Bush Stance Shocks Arabs

 

Friday  April 16, 2004

Hisham Abu Taha, Arab News

JERUSALEM, 16 April 2004 — French President Jacques Chirac yesterday added his voice to Arab outrage over America’s support for Israel’s claim to occupied land and dismissal of Palestinian right of return.

In Cairo, the Arab League described US President George W. Bush’s declarations as “very dangerous” and “legally baseless,” warning they could “strengthen Israel’s occupation.”

“No state, especially if it is a mediator, has the right to cancel the rights of one party,” said Hossam Zaki, the spokesman of the 22-member pan-Arab body.

After talks Wednesday with Israeli Prime Minister Ariel Sharon, Bush effectively ruled out the right of Palestinian refugees to return to what became the state of Israel in 1948, saying they must settle in an eventual Palestinian state. He also endorsed Sharon’s plan to annex vast stretches of the West Bank.

Veteran Palestinian leader Yasser Arafat warned there would be no peace in the region until all Jewish settlements had been removed while armed factions vowed there would be no let-up in their campaign of attacks.

“Peace cannot be established without the total end of the Israeli occupation and the settlements,” Arafat said in a televised speech. “Our destiny is to defend our land, holy sites, Jerusalem and our right to freedom, independence and the right of refugees to return to their homeland,” he said.

Chirac rejected any unilateral moves to change borders in the Middle East. “I have reservations about the unilateral, bilateral questioning of international law,” Chirac said during a visit to Algeria.

He said such moves would set an “unfortunate and dangerous precedent.”

The European Union avoided direct criticism of Bush but said any border changes should be agreed with the Palestinians and any Israeli-Palestinian peace deal should include a fair and just deal for refugees.

Palestinian Prime Minister Ahmed Qorei denounced Bush’s pronouncements as “unacceptable”, saying issues such as the fate of the refugees and the final borders should only be determined in negotiations under the framework of the US-backed road map peace plan.

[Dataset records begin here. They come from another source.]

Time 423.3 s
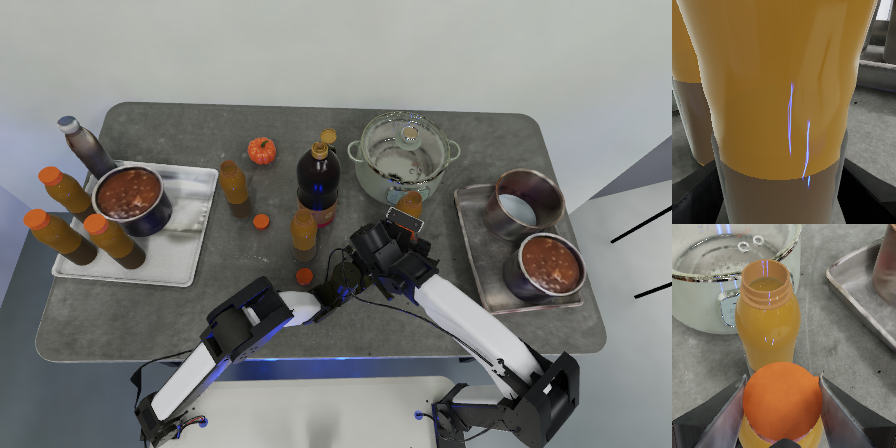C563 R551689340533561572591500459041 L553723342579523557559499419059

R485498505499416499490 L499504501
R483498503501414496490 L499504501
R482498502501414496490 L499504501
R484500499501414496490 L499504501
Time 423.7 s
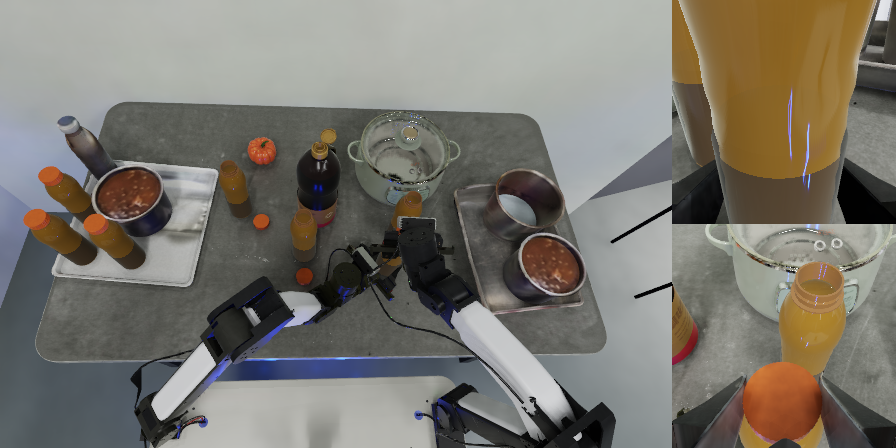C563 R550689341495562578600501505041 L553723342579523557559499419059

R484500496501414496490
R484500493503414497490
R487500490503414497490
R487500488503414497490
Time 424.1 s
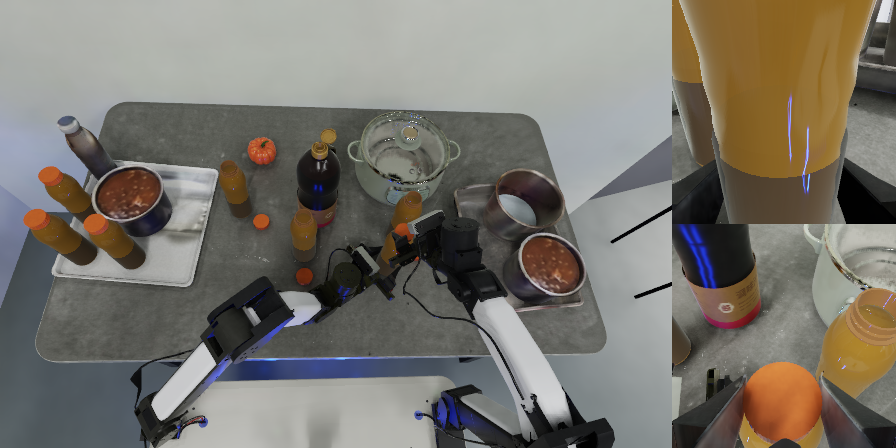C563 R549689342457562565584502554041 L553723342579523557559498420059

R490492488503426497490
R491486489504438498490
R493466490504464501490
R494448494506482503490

“This is the first time in history that the right of return has been dealt in this way before the permanent status negotiations started and unilaterally from the Israeli side and from the United States,” he told reporters.

Palestinian Foreign Minister Nabil Shaath urged the other cosponsors of the road map — the European Union, Russia and the United Nations — to press the United States to withdraw its support for the Sharon plan.

“We would like the (other) members of the quartet to tell the Americans that this cannot lead to any positive effect,” he said.

Lebanese President Emile Lahoud denounced Bush’s declarations as a “violent shock to anyone who believes in Middle East peace”. “This stance will have a dangerous fallout, notably the end of hopes for peace, an increase in anti-American sentiments and the recourse to force in order to secure rights,” the president said in a statement.